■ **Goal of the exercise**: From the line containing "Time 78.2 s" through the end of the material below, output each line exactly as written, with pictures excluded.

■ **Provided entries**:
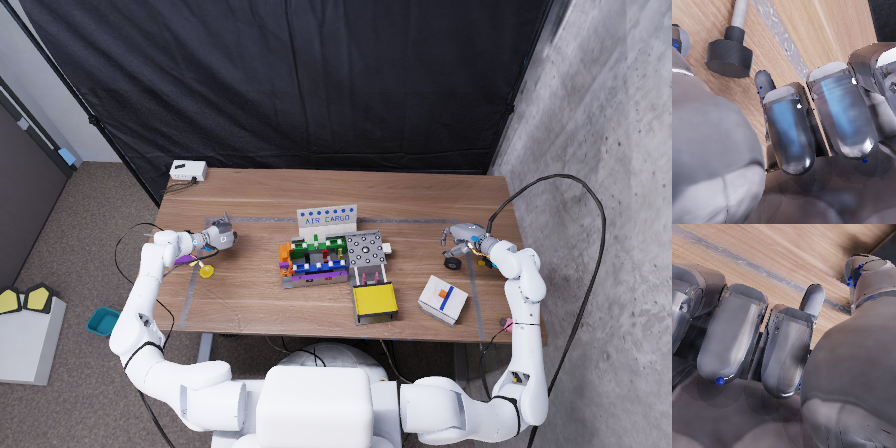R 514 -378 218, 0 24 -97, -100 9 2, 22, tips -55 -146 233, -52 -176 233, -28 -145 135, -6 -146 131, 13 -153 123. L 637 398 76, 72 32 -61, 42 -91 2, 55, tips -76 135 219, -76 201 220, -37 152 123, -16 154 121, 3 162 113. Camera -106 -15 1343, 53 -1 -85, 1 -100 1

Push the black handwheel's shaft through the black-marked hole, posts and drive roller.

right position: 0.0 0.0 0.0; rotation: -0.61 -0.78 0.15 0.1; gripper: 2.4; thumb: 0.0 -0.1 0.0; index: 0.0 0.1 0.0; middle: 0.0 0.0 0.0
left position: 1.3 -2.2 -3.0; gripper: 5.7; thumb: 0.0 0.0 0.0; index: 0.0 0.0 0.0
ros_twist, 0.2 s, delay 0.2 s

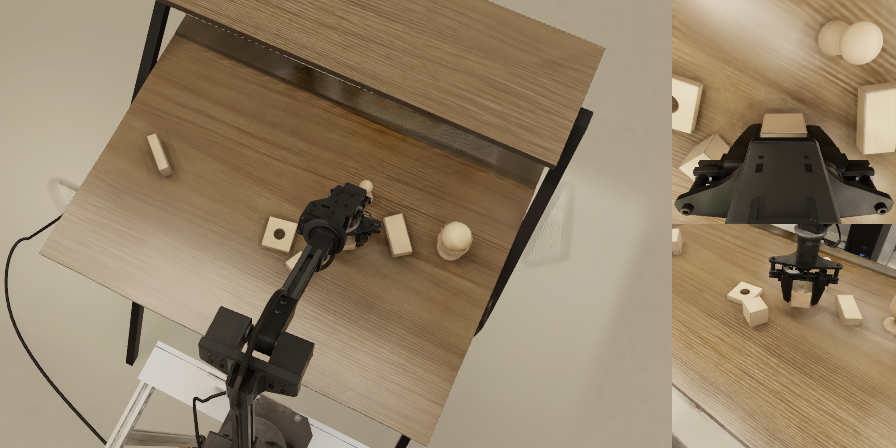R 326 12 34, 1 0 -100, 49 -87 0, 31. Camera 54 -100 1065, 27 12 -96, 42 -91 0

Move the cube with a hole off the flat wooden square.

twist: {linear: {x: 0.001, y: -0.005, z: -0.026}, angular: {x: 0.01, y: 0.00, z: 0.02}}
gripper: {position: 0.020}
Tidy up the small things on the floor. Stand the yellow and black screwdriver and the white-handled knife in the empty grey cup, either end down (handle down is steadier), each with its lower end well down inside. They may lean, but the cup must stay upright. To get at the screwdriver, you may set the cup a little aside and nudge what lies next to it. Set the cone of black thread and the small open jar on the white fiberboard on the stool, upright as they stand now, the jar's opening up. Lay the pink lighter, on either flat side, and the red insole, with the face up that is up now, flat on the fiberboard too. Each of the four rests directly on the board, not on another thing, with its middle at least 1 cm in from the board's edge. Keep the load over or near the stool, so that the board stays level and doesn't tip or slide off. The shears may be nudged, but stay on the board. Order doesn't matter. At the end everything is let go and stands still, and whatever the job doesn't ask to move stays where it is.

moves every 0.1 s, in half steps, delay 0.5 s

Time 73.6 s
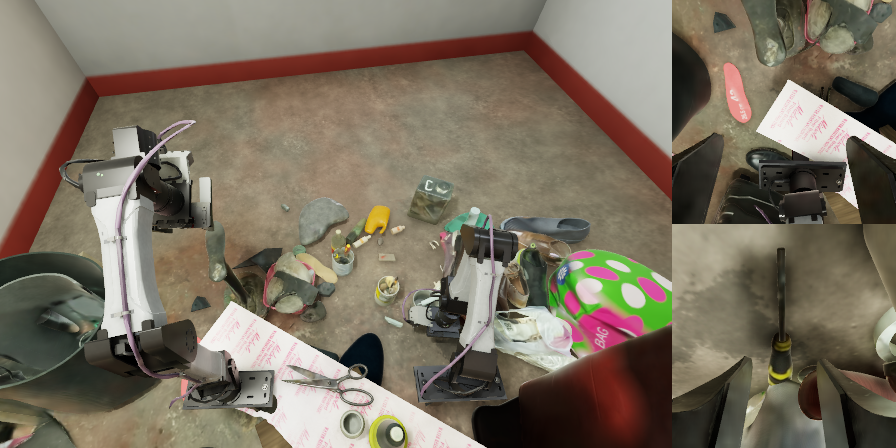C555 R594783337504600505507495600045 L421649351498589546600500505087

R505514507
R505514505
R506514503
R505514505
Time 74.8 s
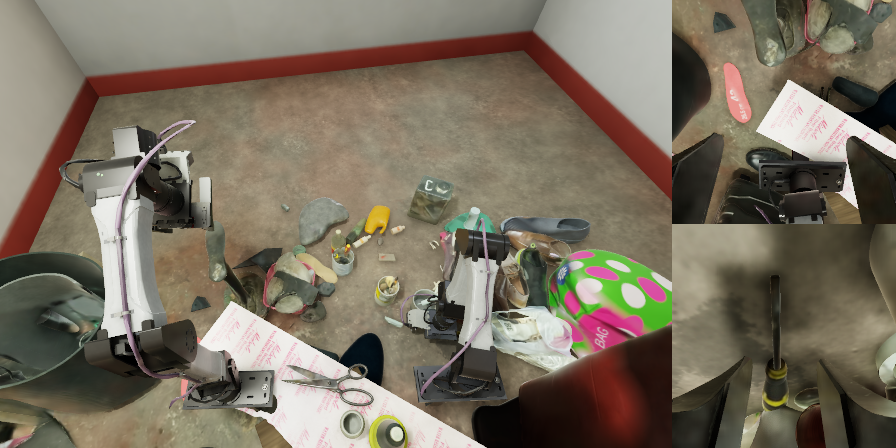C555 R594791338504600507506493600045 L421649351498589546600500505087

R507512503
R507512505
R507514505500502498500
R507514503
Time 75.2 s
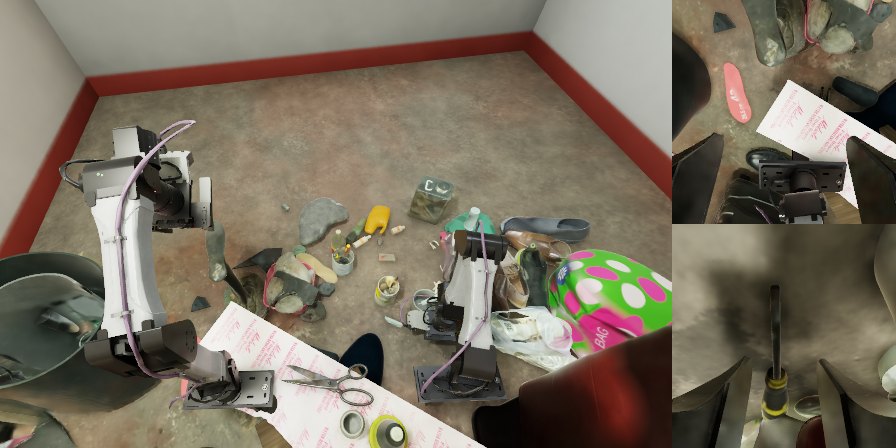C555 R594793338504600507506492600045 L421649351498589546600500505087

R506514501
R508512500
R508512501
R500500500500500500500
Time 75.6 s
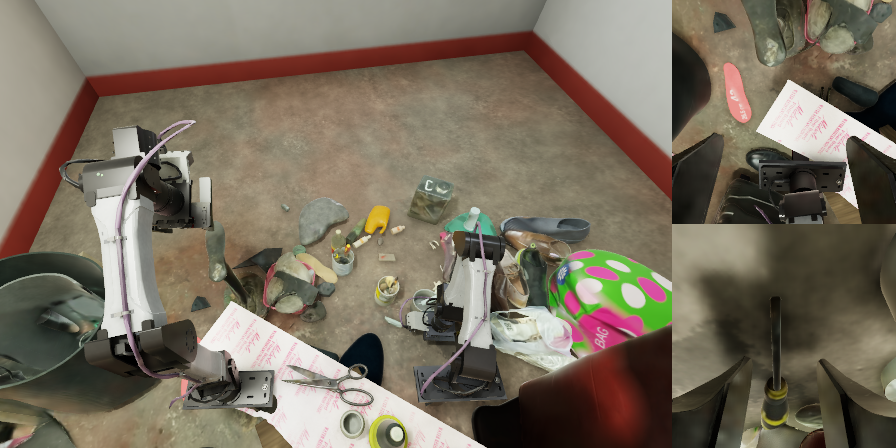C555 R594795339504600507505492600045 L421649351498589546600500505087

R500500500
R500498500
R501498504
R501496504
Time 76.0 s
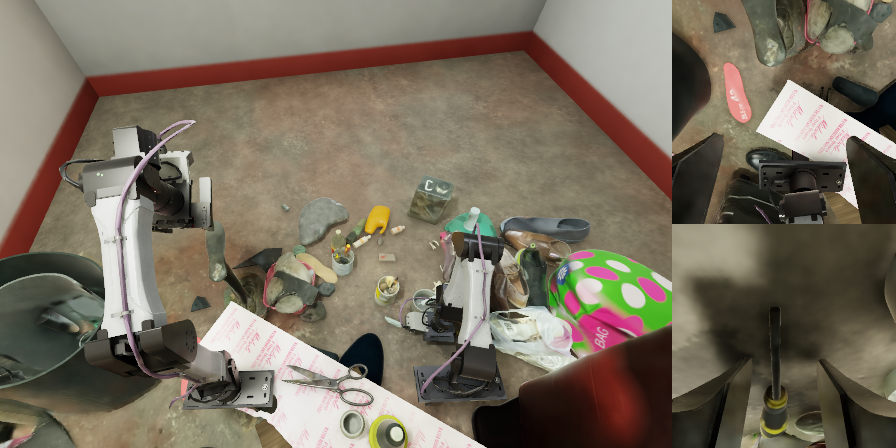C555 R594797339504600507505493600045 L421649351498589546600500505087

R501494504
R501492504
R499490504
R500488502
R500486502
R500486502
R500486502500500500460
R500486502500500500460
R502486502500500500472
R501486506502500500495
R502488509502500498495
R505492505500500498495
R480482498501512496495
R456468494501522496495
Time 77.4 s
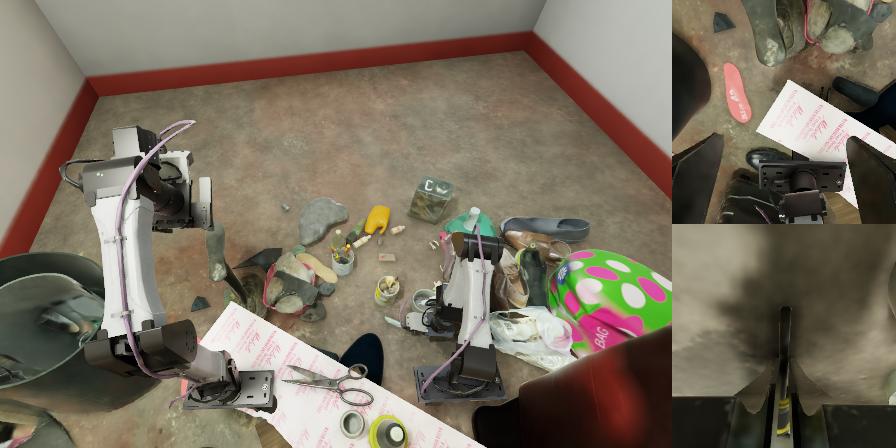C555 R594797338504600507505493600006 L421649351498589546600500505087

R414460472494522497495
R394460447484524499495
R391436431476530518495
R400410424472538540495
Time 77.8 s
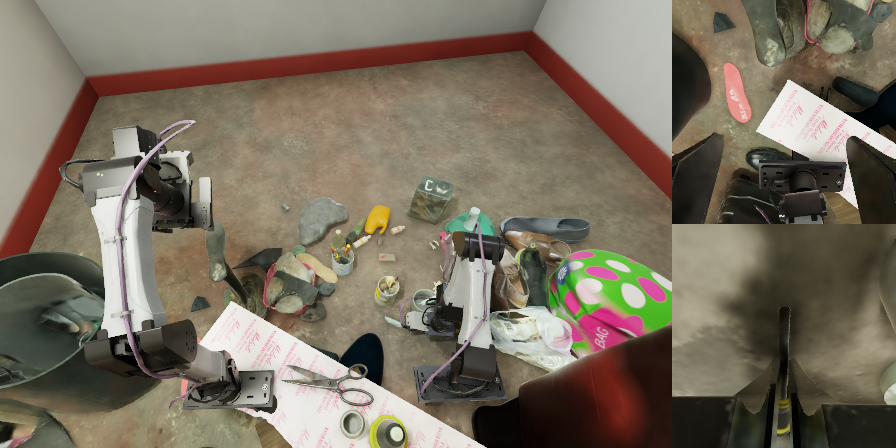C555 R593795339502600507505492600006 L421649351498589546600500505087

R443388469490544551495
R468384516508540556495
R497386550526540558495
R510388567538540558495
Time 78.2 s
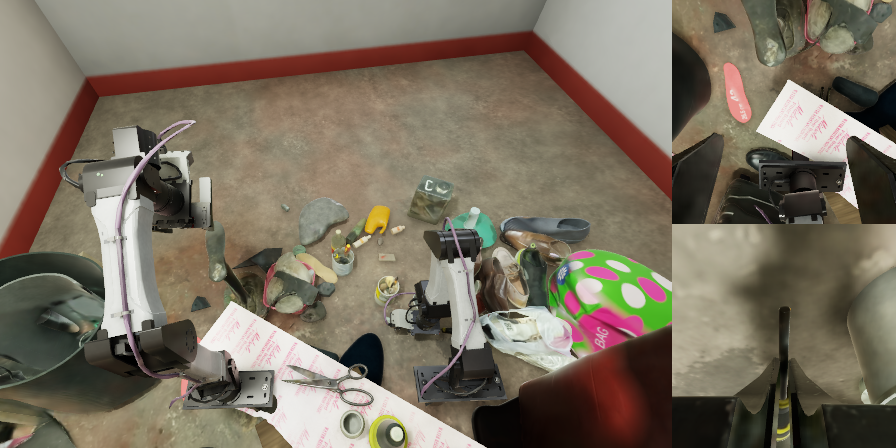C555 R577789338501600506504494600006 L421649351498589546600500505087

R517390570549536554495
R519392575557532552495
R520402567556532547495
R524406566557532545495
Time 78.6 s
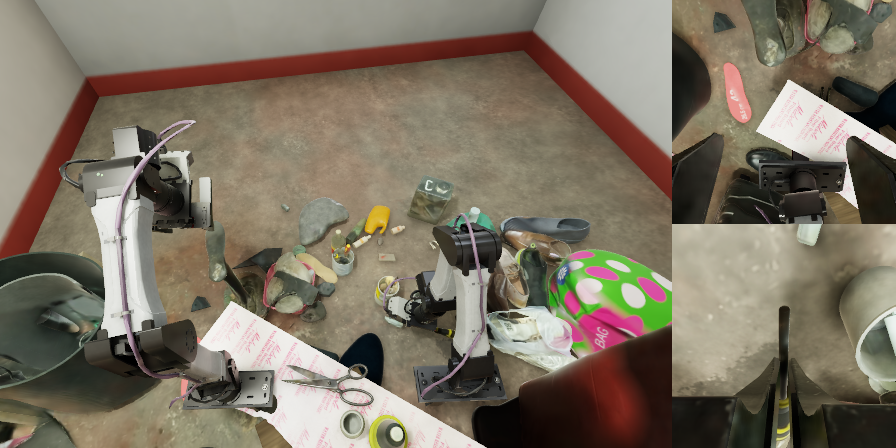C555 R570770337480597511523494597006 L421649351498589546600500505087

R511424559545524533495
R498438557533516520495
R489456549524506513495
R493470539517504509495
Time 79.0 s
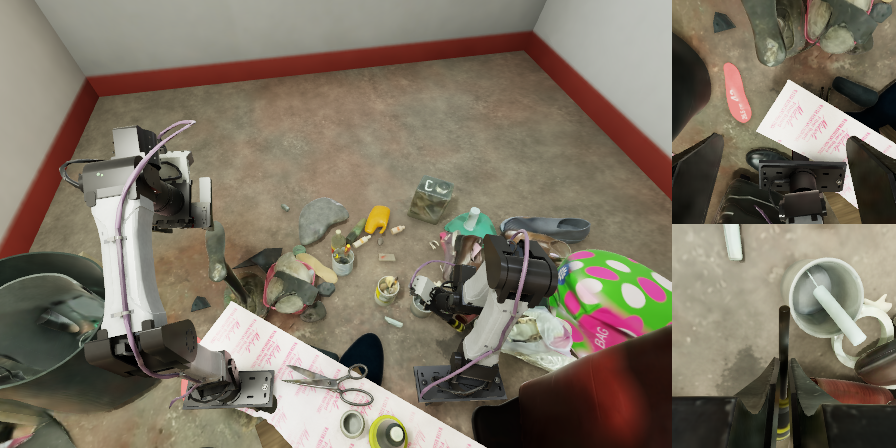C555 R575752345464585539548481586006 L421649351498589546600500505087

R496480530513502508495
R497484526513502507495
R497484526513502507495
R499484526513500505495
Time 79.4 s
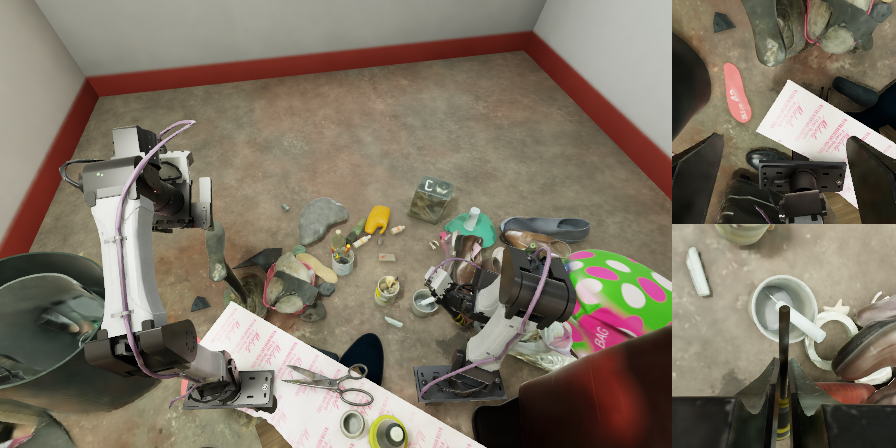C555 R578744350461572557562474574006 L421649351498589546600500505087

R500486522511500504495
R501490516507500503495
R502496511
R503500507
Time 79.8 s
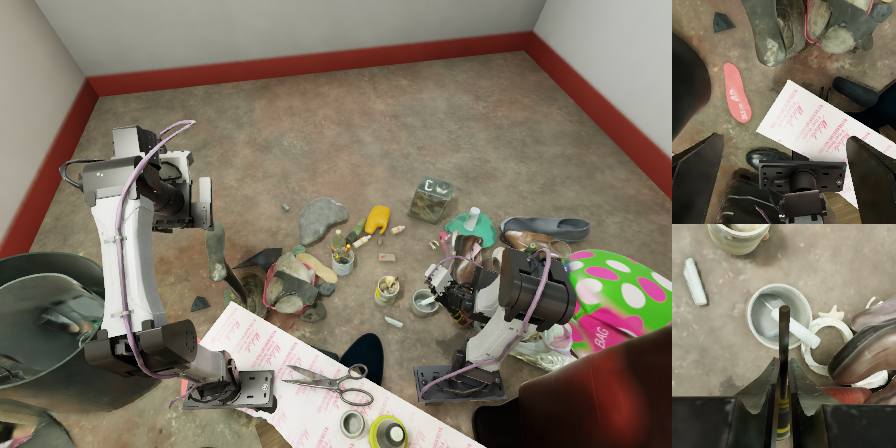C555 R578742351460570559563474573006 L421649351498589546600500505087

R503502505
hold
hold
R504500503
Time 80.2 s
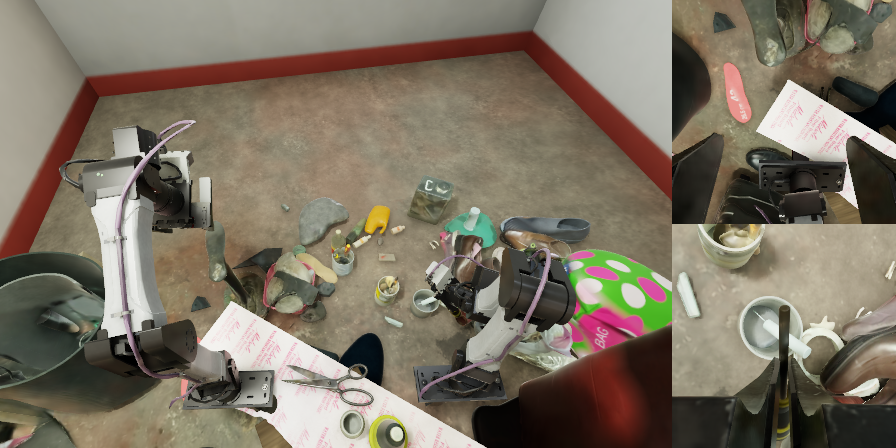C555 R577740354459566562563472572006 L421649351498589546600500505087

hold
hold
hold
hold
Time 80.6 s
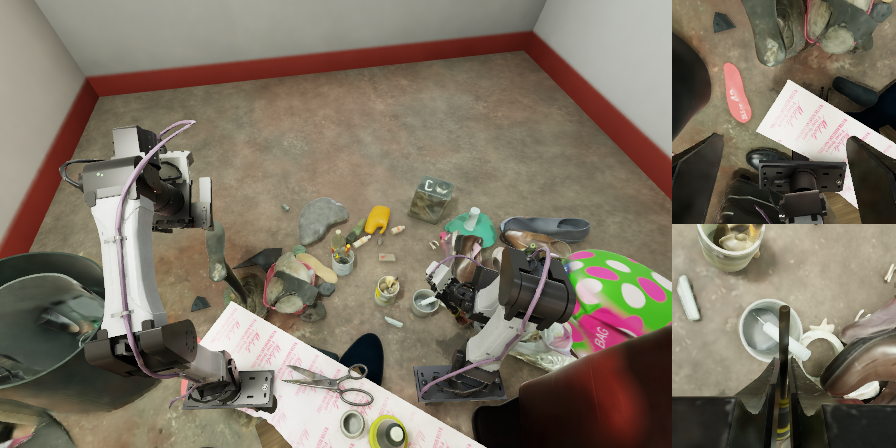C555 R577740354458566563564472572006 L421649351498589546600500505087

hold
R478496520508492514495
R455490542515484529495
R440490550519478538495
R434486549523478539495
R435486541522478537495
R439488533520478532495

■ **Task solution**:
Time 78.2 s
C555 R577789338501600506504494600006 L421649351498589546600500505087

R517390570549536554495
R519392575557532552495
R520402567556532547495
R524406566557532545495
Time 78.6 s
C555 R570770337480597511523494597006 L421649351498589546600500505087

R511424559545524533495
R498438557533516520495
R489456549524506513495
R493470539517504509495
Time 79.0 s
C555 R575752345464585539548481586006 L421649351498589546600500505087

R496480530513502508495
R497484526513502507495
R497484526513502507495
R499484526513500505495
Time 79.4 s
C555 R578744350461572557562474574006 L421649351498589546600500505087

R500486522511500504495
R501490516507500503495
R502496511
R503500507
Time 79.8 s
C555 R578742351460570559563474573006 L421649351498589546600500505087

R503502505
hold
hold
R504500503
Time 80.2 s
C555 R577740354459566562563472572006 L421649351498589546600500505087

hold
hold
hold
hold
Time 80.6 s
C555 R577740354458566563564472572006 L421649351498589546600500505087

hold
R478496520508492514495
R455490542515484529495
R440490550519478538495
R434486549523478539495
R435486541522478537495
R439488533520478532495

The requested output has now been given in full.